4. Plan for Handling Missing Data:
· Missing data were handled using listwise deletion, where only complete cases were included in the analysis to maintain consistency in sample size across tests.
5. Software:
· All statistical analyses were conducted using IBM SPSS 28 software.
6. Steps in the Statistical Process:
1. Data Entry and Cleaning:
o Input all questionnaire responses and ensure there were no errors in data entry. Outliers were reviewed, and any implausible values were checked for accuracy.
2. Descriptive Statistics:
o Descriptive statistics were generated for all sociodemographic variables and risk factors to summarize the characteristics of the sample.
3. Correlation Calculation:
o Pearson’s or Spearman’s correlation coefficients were calculated for continuous and ordinal variables, respectively.
o Chi-square tests were run for categorical variables (e.g., paternal smoking, consanguinity).
4. Regression Model:
o Variables that showed significant correlations (p < 0.05) were entered into a multiple logistic regression model to adjust for confounders and assess the independent contribution of each factor.
5. Interpretation of Results:
o Correlations were classified based on strength and significance.
o The results of the regression analysis were reviewed to identify key predictors of ADHD severity, accounting for potential interactions.
7. Hypothesis Testing:
· Null Hypothesis (H0): There is no correlation between the sociodemographic/risk factors and ADHD severity.

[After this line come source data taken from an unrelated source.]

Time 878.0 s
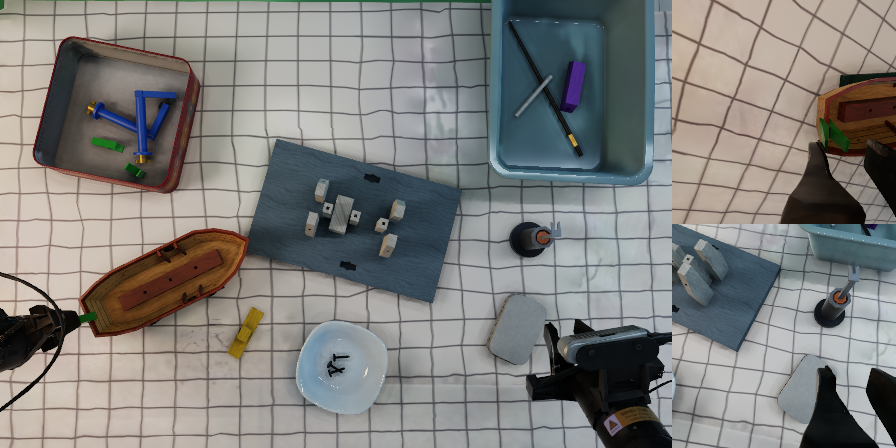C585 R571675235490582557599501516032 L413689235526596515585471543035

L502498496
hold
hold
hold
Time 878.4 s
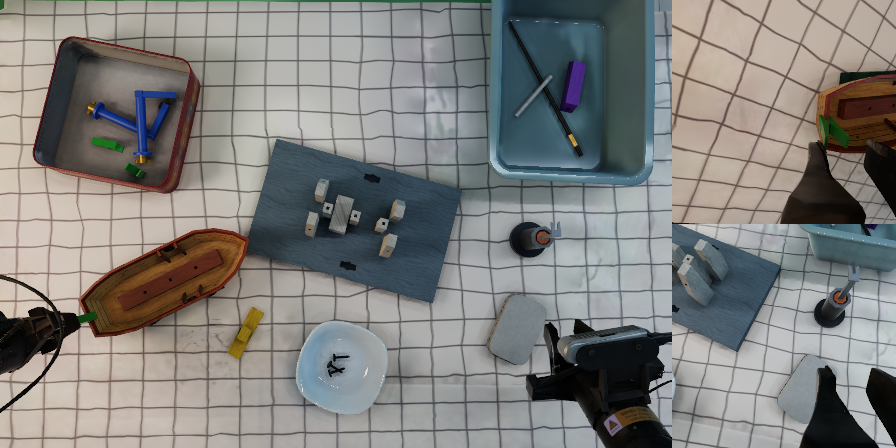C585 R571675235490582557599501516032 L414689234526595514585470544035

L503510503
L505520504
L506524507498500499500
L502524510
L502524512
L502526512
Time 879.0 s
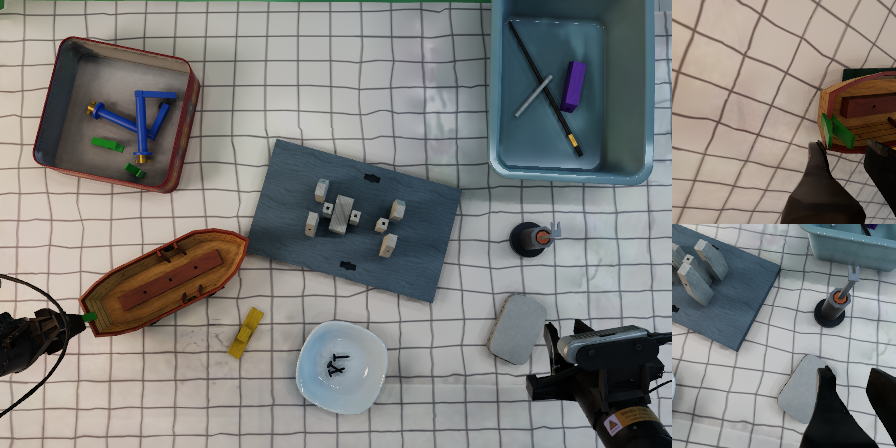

· Alternative Hypothesis (H1): There is a significant correlation between the socio-demographic/risk factors and ADHD severity.
The null hypothesis was rejected for variables with p < 0.05, indicating that the corresponding factors had a significant correlation with ADHD severity.
Ethical considerations:
A prior ethical approval from the relevant IRB was obtained. All methods were performed in accordance with the relevant guidelines and regulations, the study objectives and design were explained thoroughly by researcher to parent(s)/legal guardian(s) of every candidate then he/she signed an informed consent in case of acceptance before beginning of the study.